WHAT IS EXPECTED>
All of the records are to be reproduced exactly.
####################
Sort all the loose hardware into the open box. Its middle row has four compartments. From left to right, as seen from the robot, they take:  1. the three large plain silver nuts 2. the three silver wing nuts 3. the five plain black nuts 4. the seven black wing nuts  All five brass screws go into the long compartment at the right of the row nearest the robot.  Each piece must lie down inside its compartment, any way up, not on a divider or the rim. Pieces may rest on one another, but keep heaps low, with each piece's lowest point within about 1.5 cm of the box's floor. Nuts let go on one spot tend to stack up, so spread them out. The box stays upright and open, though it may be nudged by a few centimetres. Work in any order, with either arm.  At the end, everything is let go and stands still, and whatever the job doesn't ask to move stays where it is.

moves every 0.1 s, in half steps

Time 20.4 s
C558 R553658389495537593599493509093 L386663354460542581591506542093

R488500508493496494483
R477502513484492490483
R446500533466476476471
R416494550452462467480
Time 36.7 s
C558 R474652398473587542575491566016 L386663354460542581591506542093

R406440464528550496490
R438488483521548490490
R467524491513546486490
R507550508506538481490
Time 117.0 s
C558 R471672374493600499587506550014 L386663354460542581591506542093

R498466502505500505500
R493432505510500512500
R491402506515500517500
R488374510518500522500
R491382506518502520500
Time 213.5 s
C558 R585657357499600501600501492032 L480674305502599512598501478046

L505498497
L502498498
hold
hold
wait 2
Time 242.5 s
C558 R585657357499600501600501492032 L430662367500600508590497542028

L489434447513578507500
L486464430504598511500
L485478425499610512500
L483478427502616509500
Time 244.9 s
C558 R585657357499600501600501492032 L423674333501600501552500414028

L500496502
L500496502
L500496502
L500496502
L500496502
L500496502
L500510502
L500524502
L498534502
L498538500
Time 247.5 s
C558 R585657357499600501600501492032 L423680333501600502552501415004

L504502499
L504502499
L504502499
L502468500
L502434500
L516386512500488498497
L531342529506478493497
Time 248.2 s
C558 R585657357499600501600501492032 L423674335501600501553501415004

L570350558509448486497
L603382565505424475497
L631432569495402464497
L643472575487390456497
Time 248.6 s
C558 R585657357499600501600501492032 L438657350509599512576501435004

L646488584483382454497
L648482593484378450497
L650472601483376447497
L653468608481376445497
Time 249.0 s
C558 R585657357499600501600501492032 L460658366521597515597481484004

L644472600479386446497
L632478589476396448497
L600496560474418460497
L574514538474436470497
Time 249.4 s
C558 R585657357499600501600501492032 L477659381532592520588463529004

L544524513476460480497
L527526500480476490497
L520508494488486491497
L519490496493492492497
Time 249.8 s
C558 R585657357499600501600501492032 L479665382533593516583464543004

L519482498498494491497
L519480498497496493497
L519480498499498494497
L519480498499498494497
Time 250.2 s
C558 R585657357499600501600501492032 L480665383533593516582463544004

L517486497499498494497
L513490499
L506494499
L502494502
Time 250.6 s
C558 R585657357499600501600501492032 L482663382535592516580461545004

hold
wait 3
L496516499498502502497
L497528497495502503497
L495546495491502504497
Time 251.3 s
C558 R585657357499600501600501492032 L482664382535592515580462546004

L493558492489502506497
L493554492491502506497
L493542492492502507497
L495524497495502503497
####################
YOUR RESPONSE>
Sort all the loose hardware into the open box. Its middle row has four compartments. From left to right, as seen from the robot, they take:  1. the three large plain silver nuts 2. the three silver wing nuts 3. the five plain black nuts 4. the seven black wing nuts  All five brass screws go into the long compartment at the right of the row nearest the robot.  Each piece must lie down inside its compartment, any way up, not on a divider or the rim. Pieces may rest on one another, but keep heaps low, with each piece's lowest point within about 1.5 cm of the box's floor. Nuts let go on one spot tend to stack up, so spread them out. The box stays upright and open, though it may be nudged by a few centimetres. Work in any order, with either arm.  At the end, everything is let go and stands still, and whatever the job doesn't ask to move stays where it is.

moves every 0.1 s, in half steps

Time 20.4 s
C558 R553658389495537593599493509093 L386663354460542581591506542093

R488500508493496494483
R477502513484492490483
R446500533466476476471
R416494550452462467480
Time 36.7 s
C558 R474652398473587542575491566016 L386663354460542581591506542093

R406440464528550496490
R438488483521548490490
R467524491513546486490
R507550508506538481490
Time 117.0 s
C558 R471672374493600499587506550014 L386663354460542581591506542093

R498466502505500505500
R493432505510500512500
R491402506515500517500
R488374510518500522500
R491382506518502520500
Time 213.5 s
C558 R585657357499600501600501492032 L480674305502599512598501478046

L505498497
L502498498
hold
hold
wait 2
Time 242.5 s
C558 R585657357499600501600501492032 L430662367500600508590497542028

L489434447513578507500
L486464430504598511500
L485478425499610512500
L483478427502616509500
Time 244.9 s
C558 R585657357499600501600501492032 L423674333501600501552500414028

L500496502
L500496502
L500496502
L500496502
L500496502
L500496502
L500510502
L500524502
L498534502
L498538500
Time 247.5 s
C558 R585657357499600501600501492032 L423680333501600502552501415004

L504502499
L504502499
L504502499
L502468500
L502434500
L516386512500488498497
L531342529506478493497
Time 248.2 s
C558 R585657357499600501600501492032 L423674335501600501553501415004

L570350558509448486497
L603382565505424475497
L631432569495402464497
L643472575487390456497
Time 248.6 s
C558 R585657357499600501600501492032 L438657350509599512576501435004

L646488584483382454497
L648482593484378450497
L650472601483376447497
L653468608481376445497
Time 249.0 s
C558 R585657357499600501600501492032 L460658366521597515597481484004

L644472600479386446497
L632478589476396448497
L600496560474418460497
L574514538474436470497
Time 249.4 s
C558 R585657357499600501600501492032 L477659381532592520588463529004

L544524513476460480497
L527526500480476490497
L520508494488486491497
L519490496493492492497
Time 249.8 s
C558 R585657357499600501600501492032 L479665382533593516583464543004

L519482498498494491497
L519480498497496493497
L519480498499498494497
L519480498499498494497
Time 250.2 s
C558 R585657357499600501600501492032 L480665383533593516582463544004

L517486497499498494497
L513490499
L506494499
L502494502
Time 250.6 s
C558 R585657357499600501600501492032 L482663382535592516580461545004

hold
wait 3
L496516499498502502497
L497528497495502503497
L495546495491502504497
Time 251.3 s
C558 R585657357499600501600501492032 L482664382535592515580462546004

L493558492489502506497
L493554492491502506497
L493542492492502507497
L495524497495502503497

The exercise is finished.